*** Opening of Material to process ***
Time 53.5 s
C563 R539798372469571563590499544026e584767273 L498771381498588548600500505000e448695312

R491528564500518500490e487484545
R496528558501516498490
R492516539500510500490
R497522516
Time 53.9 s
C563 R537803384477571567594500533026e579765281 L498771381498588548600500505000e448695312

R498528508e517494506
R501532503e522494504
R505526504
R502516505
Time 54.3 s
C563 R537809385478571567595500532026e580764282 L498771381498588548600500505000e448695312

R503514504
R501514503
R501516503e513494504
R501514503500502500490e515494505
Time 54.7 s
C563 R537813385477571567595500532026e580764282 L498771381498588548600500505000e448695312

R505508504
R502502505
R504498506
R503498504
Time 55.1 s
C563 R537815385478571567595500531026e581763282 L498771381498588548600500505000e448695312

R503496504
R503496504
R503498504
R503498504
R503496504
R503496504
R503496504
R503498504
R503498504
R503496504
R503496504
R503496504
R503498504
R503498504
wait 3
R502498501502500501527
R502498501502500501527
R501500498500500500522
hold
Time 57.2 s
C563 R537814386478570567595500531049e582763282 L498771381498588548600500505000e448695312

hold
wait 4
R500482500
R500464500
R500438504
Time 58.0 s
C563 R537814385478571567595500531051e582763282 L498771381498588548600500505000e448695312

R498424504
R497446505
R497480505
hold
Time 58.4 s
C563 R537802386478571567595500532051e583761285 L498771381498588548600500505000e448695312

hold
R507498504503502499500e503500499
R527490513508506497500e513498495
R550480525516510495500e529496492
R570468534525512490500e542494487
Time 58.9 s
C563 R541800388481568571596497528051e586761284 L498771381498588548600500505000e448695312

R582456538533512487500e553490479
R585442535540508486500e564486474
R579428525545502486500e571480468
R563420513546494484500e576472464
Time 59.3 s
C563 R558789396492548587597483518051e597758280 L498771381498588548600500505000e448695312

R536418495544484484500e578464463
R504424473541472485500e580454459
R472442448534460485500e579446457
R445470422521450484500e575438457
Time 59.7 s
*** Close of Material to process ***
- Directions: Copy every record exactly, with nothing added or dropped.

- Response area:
Time 53.5 s
C563 R539798372469571563590499544026e584767273 L498771381498588548600500505000e448695312

R491528564500518500490e487484545
R496528558501516498490
R492516539500510500490
R497522516
Time 53.9 s
C563 R537803384477571567594500533026e579765281 L498771381498588548600500505000e448695312

R498528508e517494506
R501532503e522494504
R505526504
R502516505
Time 54.3 s
C563 R537809385478571567595500532026e580764282 L498771381498588548600500505000e448695312

R503514504
R501514503
R501516503e513494504
R501514503500502500490e515494505
Time 54.7 s
C563 R537813385477571567595500532026e580764282 L498771381498588548600500505000e448695312

R505508504
R502502505
R504498506
R503498504
Time 55.1 s
C563 R537815385478571567595500531026e581763282 L498771381498588548600500505000e448695312

R503496504
R503496504
R503498504
R503498504
R503496504
R503496504
R503496504
R503498504
R503498504
R503496504
R503496504
R503496504
R503498504
R503498504
wait 3
R502498501502500501527
R502498501502500501527
R501500498500500500522
hold
Time 57.2 s
C563 R537814386478570567595500531049e582763282 L498771381498588548600500505000e448695312

hold
wait 4
R500482500
R500464500
R500438504
Time 58.0 s
C563 R537814385478571567595500531051e582763282 L498771381498588548600500505000e448695312

R498424504
R497446505
R497480505
hold
Time 58.4 s
C563 R537802386478571567595500532051e583761285 L498771381498588548600500505000e448695312

hold
R507498504503502499500e503500499
R527490513508506497500e513498495
R550480525516510495500e529496492
R570468534525512490500e542494487
Time 58.9 s
C563 R541800388481568571596497528051e586761284 L498771381498588548600500505000e448695312

R582456538533512487500e553490479
R585442535540508486500e564486474
R579428525545502486500e571480468
R563420513546494484500e576472464
Time 59.3 s
C563 R558789396492548587597483518051e597758280 L498771381498588548600500505000e448695312

R536418495544484484500e578464463
R504424473541472485500e580454459
R472442448534460485500e579446457
R445470422521450484500e575438457
Time 59.7 s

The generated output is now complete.